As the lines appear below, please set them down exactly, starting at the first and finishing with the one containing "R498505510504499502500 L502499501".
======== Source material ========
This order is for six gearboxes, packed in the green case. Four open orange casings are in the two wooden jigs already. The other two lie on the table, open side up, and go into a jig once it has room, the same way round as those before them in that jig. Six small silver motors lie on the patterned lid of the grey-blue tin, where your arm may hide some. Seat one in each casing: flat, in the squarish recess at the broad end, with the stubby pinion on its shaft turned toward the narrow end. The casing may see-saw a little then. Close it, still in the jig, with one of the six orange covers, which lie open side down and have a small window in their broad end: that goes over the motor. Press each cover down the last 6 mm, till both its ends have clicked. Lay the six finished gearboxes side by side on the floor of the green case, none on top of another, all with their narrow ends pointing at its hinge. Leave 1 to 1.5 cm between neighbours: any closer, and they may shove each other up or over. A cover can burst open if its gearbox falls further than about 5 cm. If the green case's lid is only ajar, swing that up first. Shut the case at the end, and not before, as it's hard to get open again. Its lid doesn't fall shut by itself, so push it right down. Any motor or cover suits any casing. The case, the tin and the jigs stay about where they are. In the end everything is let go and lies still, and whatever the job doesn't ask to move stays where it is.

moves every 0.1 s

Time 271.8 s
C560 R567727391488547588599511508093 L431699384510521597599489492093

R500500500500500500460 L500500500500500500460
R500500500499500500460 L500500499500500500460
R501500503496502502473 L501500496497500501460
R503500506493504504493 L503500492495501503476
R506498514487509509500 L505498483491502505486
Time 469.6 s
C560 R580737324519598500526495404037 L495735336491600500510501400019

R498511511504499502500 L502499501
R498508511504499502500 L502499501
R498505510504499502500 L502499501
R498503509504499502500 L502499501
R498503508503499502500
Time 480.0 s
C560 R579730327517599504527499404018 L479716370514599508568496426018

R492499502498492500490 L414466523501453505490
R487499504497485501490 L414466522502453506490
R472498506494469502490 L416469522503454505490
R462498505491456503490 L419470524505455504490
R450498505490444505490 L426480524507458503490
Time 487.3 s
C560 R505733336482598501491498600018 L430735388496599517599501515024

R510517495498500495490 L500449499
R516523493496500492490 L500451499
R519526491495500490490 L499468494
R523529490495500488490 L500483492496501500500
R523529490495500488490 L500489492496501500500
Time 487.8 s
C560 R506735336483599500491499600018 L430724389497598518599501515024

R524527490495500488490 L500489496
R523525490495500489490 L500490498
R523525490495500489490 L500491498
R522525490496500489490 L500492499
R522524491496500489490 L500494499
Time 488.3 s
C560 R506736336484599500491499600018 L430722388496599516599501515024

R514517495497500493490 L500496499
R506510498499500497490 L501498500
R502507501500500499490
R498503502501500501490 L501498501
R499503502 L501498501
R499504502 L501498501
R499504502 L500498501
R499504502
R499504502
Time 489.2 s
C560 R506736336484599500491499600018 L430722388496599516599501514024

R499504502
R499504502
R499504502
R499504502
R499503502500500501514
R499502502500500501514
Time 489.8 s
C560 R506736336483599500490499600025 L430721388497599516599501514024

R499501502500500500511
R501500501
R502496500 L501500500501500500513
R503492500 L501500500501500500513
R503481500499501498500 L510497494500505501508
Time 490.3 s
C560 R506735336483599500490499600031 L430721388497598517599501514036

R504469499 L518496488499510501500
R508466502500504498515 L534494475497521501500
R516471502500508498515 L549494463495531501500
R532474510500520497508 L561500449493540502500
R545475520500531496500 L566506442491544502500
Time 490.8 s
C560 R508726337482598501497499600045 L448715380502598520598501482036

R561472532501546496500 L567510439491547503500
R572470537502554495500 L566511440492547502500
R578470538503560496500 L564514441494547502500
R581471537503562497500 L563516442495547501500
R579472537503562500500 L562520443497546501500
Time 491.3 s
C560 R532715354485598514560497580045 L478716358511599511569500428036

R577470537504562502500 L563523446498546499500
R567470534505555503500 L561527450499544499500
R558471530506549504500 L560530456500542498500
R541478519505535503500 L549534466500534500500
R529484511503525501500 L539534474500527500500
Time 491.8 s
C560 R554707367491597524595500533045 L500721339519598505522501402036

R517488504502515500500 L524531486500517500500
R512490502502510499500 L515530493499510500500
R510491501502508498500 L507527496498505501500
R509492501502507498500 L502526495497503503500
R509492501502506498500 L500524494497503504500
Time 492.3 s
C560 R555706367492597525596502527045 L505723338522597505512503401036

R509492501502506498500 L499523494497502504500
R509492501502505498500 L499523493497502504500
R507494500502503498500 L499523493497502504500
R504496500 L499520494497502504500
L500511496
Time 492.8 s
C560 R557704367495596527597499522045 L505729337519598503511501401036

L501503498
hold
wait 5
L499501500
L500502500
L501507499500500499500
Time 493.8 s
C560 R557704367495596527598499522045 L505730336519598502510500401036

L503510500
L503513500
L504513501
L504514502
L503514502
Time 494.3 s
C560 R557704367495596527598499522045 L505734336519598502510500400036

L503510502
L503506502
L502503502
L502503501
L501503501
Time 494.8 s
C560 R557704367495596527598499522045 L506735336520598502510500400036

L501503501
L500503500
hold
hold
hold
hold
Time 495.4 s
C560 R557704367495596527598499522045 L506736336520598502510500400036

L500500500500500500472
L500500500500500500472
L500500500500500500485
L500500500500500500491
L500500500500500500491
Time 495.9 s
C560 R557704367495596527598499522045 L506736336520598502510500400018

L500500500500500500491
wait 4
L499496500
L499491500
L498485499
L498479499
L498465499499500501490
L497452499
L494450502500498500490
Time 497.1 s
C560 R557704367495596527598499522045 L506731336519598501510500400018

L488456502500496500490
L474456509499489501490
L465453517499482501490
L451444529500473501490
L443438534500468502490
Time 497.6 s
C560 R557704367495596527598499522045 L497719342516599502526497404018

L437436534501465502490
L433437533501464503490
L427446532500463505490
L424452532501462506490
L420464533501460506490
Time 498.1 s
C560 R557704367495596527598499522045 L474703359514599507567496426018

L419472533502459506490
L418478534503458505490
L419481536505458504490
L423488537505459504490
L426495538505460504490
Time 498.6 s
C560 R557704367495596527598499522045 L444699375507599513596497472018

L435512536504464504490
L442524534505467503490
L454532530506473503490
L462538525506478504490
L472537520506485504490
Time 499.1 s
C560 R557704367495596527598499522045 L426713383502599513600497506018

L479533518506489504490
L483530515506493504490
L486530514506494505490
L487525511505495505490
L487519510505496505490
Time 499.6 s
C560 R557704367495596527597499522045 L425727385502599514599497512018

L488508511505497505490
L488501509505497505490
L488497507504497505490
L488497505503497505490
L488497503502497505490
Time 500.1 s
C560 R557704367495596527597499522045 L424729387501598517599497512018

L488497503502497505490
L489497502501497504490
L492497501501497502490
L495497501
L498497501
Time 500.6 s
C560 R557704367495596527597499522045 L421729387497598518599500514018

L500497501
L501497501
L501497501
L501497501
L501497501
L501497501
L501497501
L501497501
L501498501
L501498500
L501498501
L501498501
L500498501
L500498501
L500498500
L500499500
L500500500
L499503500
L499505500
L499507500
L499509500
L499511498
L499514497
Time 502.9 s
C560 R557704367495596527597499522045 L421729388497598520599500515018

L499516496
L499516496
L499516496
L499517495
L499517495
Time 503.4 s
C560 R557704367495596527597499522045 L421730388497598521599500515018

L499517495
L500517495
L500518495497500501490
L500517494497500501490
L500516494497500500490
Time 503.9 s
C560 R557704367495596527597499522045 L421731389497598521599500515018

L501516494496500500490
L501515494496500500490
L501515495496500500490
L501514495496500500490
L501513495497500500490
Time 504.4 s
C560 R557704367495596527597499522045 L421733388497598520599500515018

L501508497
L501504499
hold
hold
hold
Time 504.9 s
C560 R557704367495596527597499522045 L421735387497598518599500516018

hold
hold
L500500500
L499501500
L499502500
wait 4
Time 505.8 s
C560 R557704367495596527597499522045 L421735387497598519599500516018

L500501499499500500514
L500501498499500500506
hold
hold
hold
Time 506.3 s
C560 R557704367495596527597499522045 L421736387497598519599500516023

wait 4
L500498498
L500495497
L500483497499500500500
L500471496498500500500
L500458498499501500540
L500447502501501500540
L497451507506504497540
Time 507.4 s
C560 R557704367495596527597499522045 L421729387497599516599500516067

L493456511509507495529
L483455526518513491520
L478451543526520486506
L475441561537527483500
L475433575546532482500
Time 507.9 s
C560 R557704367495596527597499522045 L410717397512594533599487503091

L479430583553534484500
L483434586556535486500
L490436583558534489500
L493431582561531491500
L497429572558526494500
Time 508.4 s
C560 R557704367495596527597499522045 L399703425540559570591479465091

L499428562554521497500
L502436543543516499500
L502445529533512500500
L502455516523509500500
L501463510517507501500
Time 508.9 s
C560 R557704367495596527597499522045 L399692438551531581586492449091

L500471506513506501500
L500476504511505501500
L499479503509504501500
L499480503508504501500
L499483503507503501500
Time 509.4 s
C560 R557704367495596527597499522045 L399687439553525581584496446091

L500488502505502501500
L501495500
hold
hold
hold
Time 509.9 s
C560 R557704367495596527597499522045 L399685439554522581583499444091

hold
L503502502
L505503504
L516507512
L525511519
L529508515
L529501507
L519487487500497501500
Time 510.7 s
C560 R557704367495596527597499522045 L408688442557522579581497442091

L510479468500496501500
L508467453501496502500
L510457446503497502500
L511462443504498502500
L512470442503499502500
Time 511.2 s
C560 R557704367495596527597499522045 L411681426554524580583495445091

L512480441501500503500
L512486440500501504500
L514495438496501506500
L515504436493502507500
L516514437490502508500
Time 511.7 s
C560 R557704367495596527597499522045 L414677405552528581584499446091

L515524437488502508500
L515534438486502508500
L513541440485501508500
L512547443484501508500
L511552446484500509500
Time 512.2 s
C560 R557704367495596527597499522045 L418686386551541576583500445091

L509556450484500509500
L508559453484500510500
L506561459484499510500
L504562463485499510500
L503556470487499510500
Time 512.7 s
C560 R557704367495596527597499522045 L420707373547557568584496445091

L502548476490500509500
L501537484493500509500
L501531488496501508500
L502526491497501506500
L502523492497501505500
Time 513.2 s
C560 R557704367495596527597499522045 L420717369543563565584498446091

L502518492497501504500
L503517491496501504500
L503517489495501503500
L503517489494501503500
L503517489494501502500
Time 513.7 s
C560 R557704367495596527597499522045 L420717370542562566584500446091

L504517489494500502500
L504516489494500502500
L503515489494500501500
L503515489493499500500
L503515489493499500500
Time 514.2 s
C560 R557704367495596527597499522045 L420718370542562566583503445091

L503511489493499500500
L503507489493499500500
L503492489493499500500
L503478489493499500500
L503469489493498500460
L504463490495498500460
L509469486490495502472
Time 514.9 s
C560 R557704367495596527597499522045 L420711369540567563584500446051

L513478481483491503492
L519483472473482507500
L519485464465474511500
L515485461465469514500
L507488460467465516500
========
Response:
This order is for six gearboxes, packed in the green case. Four open orange casings are in the two wooden jigs already. The other two lie on the table, open side up, and go into a jig once it has room, the same way round as those before them in that jig. Six small silver motors lie on the patterned lid of the grey-blue tin, where your arm may hide some. Seat one in each casing: flat, in the squarish recess at the broad end, with the stubby pinion on its shaft turned toward the narrow end. The casing may see-saw a little then. Close it, still in the jig, with one of the six orange covers, which lie open side down and have a small window in their broad end: that goes over the motor. Press each cover down the last 6 mm, till both its ends have clicked. Lay the six finished gearboxes side by side on the floor of the green case, none on top of another, all with their narrow ends pointing at its hinge. Leave 1 to 1.5 cm between neighbours: any closer, and they may shove each other up or over. A cover can burst open if its gearbox falls further than about 5 cm. If the green case's lid is only ajar, swing that up first. Shut the case at the end, and not before, as it's hard to get open again. Its lid doesn't fall shut by itself, so push it right down. Any motor or cover suits any casing. The case, the tin and the jigs stay about where they are. In the end everything is let go and lies still, and whatever the job doesn't ask to move stays where it is.

moves every 0.1 s

Time 271.8 s
C560 R567727391488547588599511508093 L431699384510521597599489492093

R500500500500500500460 L500500500500500500460
R500500500499500500460 L500500499500500500460
R501500503496502502473 L501500496497500501460
R503500506493504504493 L503500492495501503476
R506498514487509509500 L505498483491502505486
Time 469.6 s
C560 R580737324519598500526495404037 L495735336491600500510501400019

R498511511504499502500 L502499501
R498508511504499502500 L502499501
R498505510504499502500 L502499501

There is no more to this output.